A raven croaked suddenly from overhead and Liam started violently, jerking the oars free of the water. Water splashed, catching both him and Wy. The stern of the skiff started to drift. The dock loomed up suddenly out of the fog, materializing into a dark rectangular shape off the starboard bow.
They both saw it at the same time. “There!”
He pulled for shore with short, powerful strokes, and a moment later they were alongside. Liam shipped the oars while Wy fastened the bowline off to a cleat on the dock. She trotted up the dock, Liam right behind her, and they threaded their way up the path that followed the creek. Moments later they emerged into the clearing and there was the cabin. She paused just long enough to grin at him. “I told you we could make it.”
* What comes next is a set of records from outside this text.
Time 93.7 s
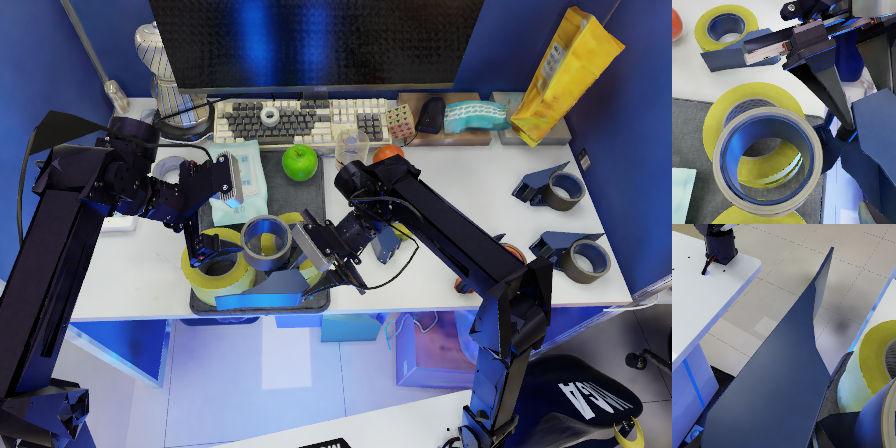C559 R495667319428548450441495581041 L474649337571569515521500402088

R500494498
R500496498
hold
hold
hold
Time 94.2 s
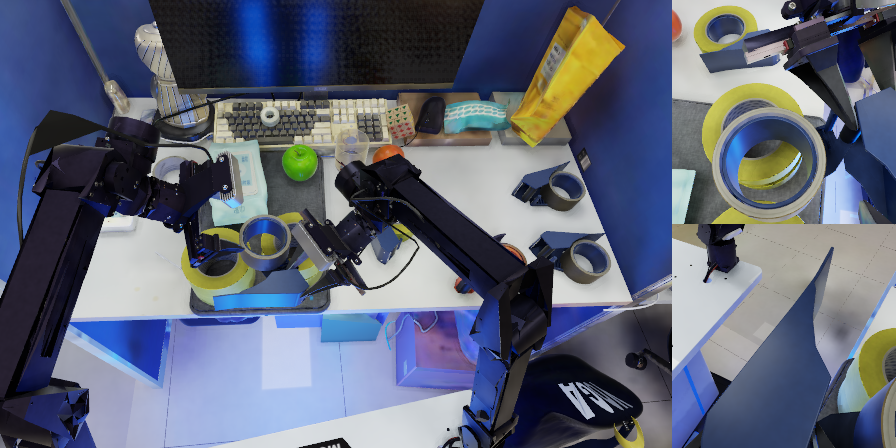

He kissed her. He hadn’t meant to, but he did it anyway. “I’ll never doubt you again.” He added, following her to the door, “I’ll never fly into a storm with you again, either.”
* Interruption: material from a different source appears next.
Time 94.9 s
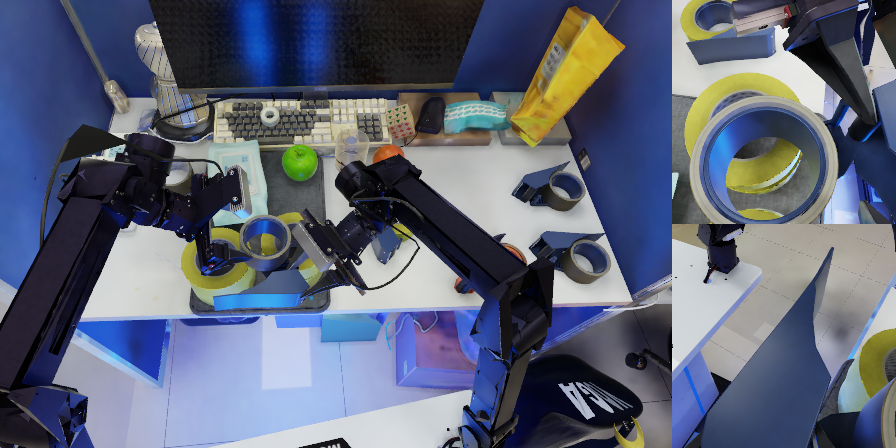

“I swear I hear voices,” they heard someone say, and the door of the cabin opened as they walked up the steps.
Bill stood there, astonished. “What the hell are you two doing here? And how the hell did you get here?”
Newenham, September 6
“Do you think the wind’s slowing down a little?”
“In the last five minutes since you asked, no.”
“Wy’s going to be seriously pissed if you break her computer.”
Jim spared a glance over his shoulder. “Oh, please.”
Jo, pacing restlessly back and forth across the living room of Wy’s house, glared at the back of his head as he sat hunched over the monitor. “What are you doing, anyway?”
“Destroying your credit rating.”
She halted. “What?”
He grinned at the screen. “Relax, Dunaway, it was joke.”
Suspiciously, she came to peer over his shoulder. “It better be.” She squinted. “For god’s sake. Isn’t that the state troopers’ database?”
“Yes.”
“How did you get in?”
“Talent, Dunaway, loads and loads of talent.” He scrolled down.
“Liam gave you the password.”
He snorted. “The perfect cop breaking faith with his own force? Give me a break.”